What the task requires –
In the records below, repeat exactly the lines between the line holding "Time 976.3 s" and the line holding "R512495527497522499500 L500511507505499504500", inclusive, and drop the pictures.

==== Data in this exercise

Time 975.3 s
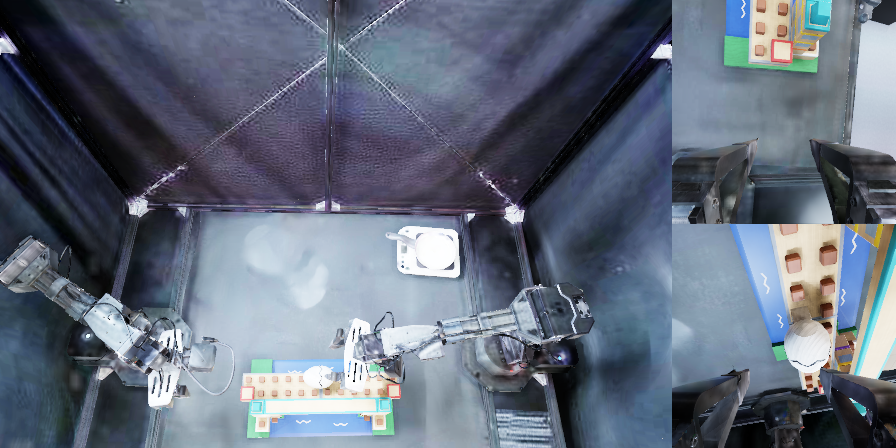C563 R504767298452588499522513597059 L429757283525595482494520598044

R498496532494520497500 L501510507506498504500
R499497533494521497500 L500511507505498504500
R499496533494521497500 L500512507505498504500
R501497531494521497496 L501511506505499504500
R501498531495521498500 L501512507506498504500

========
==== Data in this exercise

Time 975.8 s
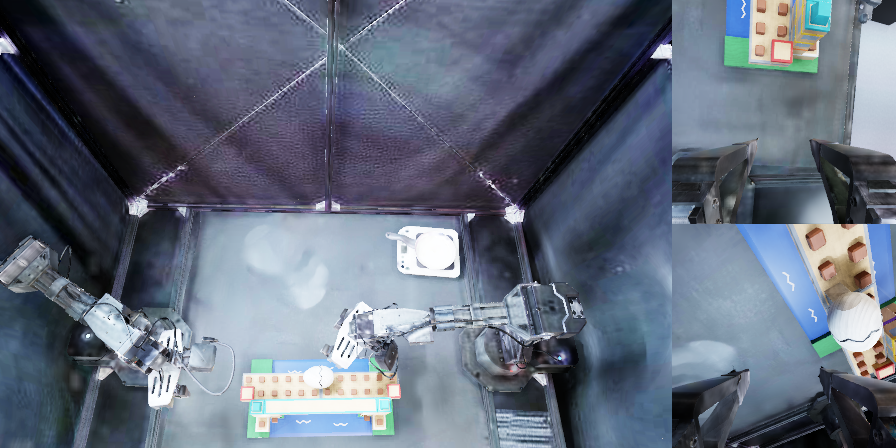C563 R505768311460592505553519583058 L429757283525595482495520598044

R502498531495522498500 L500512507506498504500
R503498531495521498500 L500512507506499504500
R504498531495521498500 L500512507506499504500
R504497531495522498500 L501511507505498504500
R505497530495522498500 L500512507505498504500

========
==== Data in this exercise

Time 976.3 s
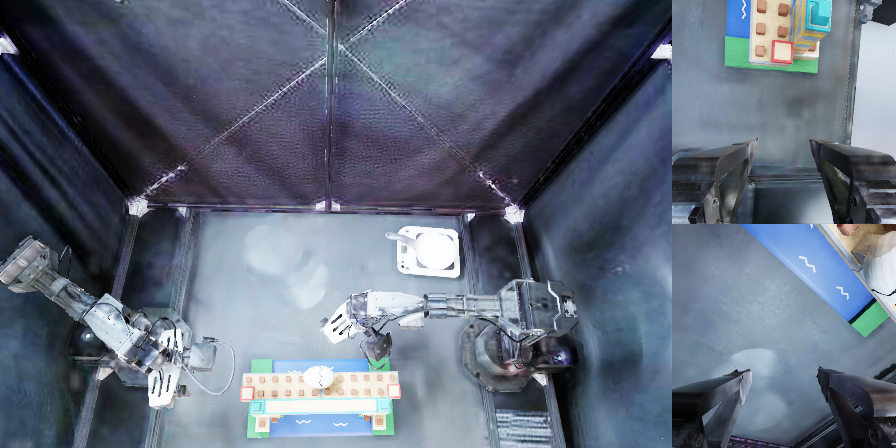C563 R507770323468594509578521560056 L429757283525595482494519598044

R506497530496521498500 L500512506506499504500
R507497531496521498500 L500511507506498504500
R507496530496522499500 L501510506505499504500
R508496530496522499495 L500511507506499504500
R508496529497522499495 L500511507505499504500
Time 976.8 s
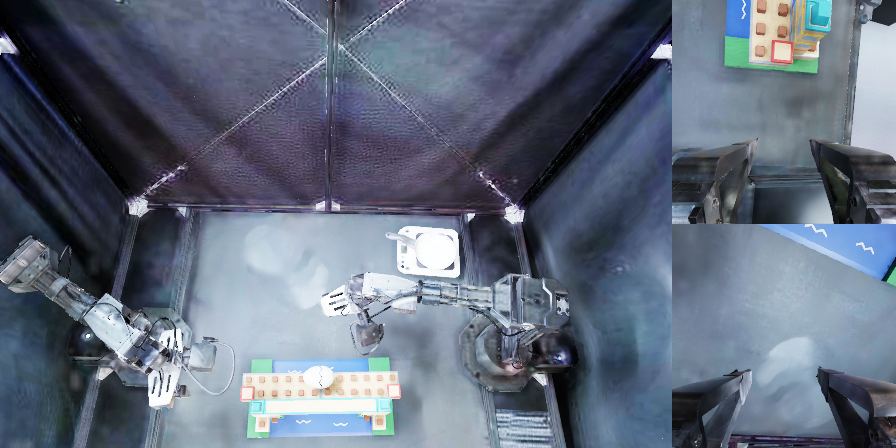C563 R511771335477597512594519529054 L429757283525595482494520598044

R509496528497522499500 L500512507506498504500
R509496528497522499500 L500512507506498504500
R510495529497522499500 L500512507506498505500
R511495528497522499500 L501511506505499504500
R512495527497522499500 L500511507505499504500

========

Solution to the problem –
Time 976.3 s
C563 R507770323468594509578521560056 L429757283525595482494519598044

R506497530496521498500 L500512506506499504500
R507497531496521498500 L500511507506498504500
R507496530496522499500 L501510506505499504500
R508496530496522499495 L500511507506499504500
R508496529497522499495 L500511507505499504500
Time 976.8 s
C563 R511771335477597512594519529054 L429757283525595482494520598044

R509496528497522499500 L500512507506498504500
R509496528497522499500 L500512507506498504500
R510495529497522499500 L500512507506498505500
R511495528497522499500 L501511506505499504500
R512495527497522499500 L500511507505499504500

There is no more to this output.